Complementava os anteriores Tratado da Bacia do Prata, de 1969, e Fundo
Financeiro para o Desenvolvimento da Bacia do Prata de 1974.
A relação entre presidência, inteligência e chancelaria era composta
pelos “pragmáticos”: Ernesto Geisel (1907-1996); Golbery do Couto e Silva
(1911-1987) e Antônio Francisco Azeredo da Silveira (1917-1990). Dife-
riam da tendência romântica do nacionalismo, eram ungidos pela vertente
“realista”. Um bom exemplo disso é que Azeredo da Silveira não deixaria
muitos escritos, ainda que portador de clássica excelência/habilidade em
seu serviço diplomático. Esse quase Sócrates era crítico do sistema de
preponderâncias e dependências, de um Sistema Internacional desigual;
postulava a ascensão do País como potência de forma ecumênica. Pelo bom
trânsito entre grupos políticos, seu amplo conhecimento sobre os centros
de poder, seu conservadorismo de baixo perfil e sua acolhida na alta cúpula
do Executivo, pode ser considerado maestro dessa guinada na diplomacia
brasileira.
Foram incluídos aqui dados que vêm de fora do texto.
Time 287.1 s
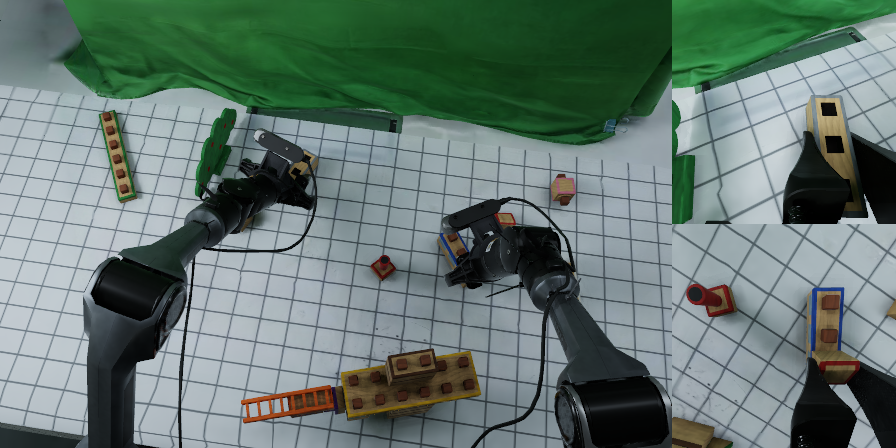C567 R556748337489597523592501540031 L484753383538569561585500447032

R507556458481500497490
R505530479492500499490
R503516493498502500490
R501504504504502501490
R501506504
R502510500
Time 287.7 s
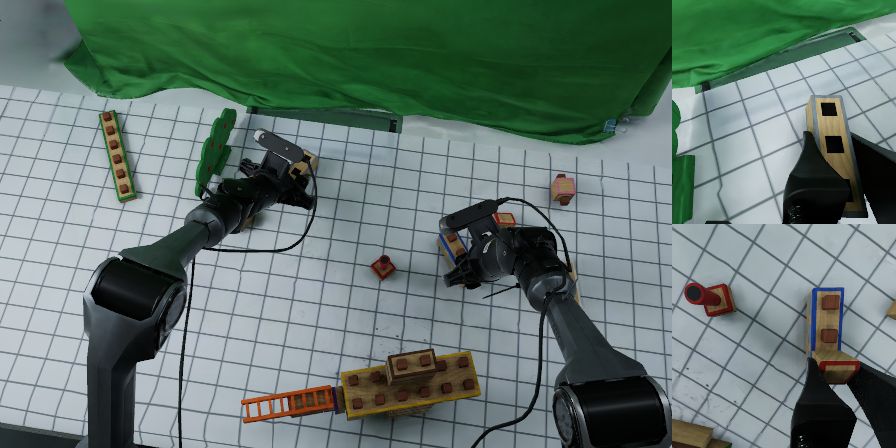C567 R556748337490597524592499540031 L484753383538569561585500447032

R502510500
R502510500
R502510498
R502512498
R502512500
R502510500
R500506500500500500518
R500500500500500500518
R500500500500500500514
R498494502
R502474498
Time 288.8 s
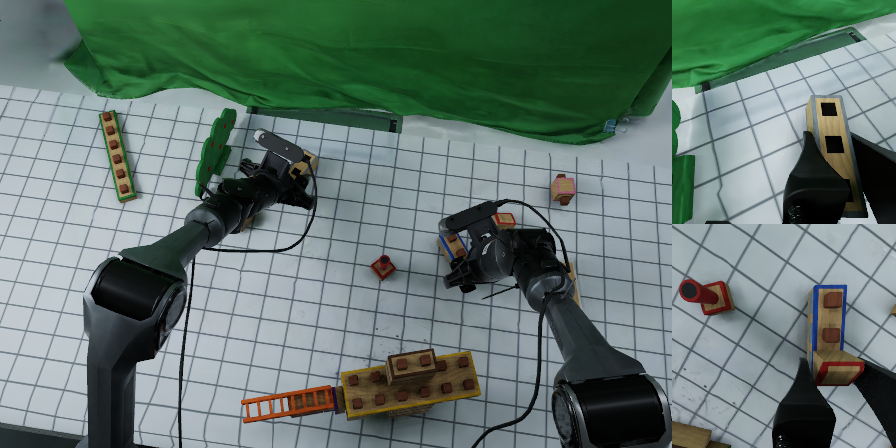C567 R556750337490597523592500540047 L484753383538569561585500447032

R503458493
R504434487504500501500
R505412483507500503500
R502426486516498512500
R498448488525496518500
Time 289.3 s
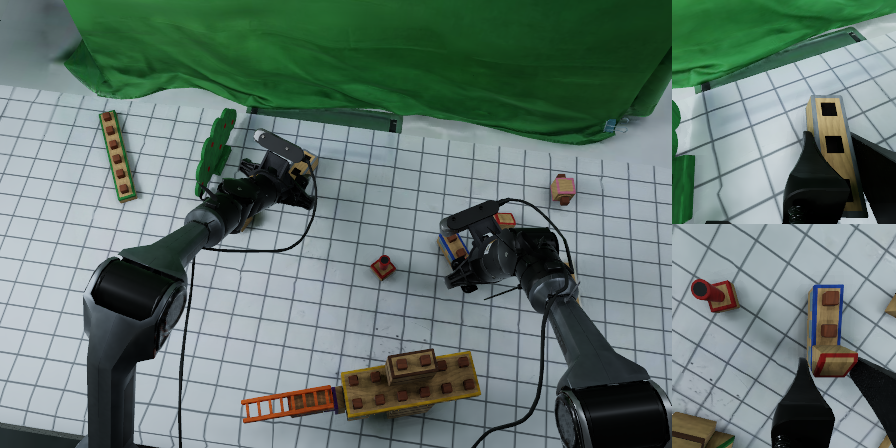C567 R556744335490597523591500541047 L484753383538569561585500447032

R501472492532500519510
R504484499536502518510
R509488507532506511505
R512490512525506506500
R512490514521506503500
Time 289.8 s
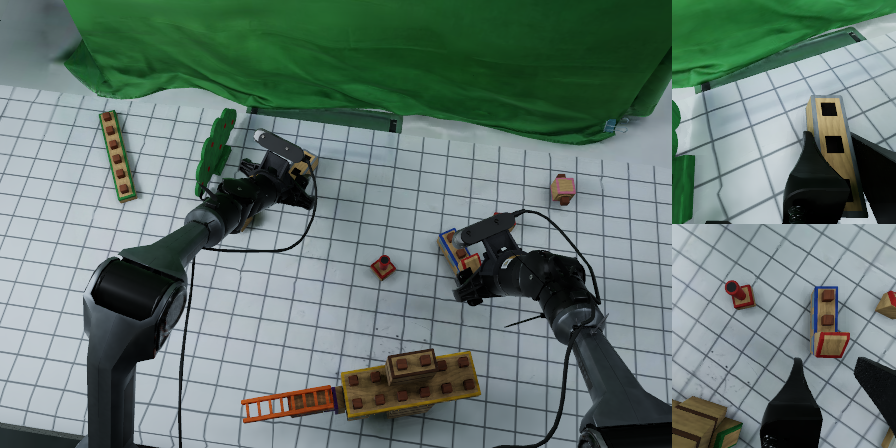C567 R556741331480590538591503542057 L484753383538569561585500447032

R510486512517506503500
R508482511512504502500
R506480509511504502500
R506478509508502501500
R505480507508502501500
Nas palavras de Geisel:
O pragmatismo responsável resultou de conversas com o
ministro Silveira. Ele era nosso embaixador na Argentina
havia alguns anos quando fui escolhido para a presidência.
Demorei, como já disse, na escolha do ministro das Relações
Exteriores. Depois de examinar vários nomes, detive-me no
do Silveira. Verifiquei seu passado e pedi para que viesse ao
Brasil. Conversei com ele e concluí que suas ideias sobre
política exterior. Em grande parte, coincidiam com as minhas.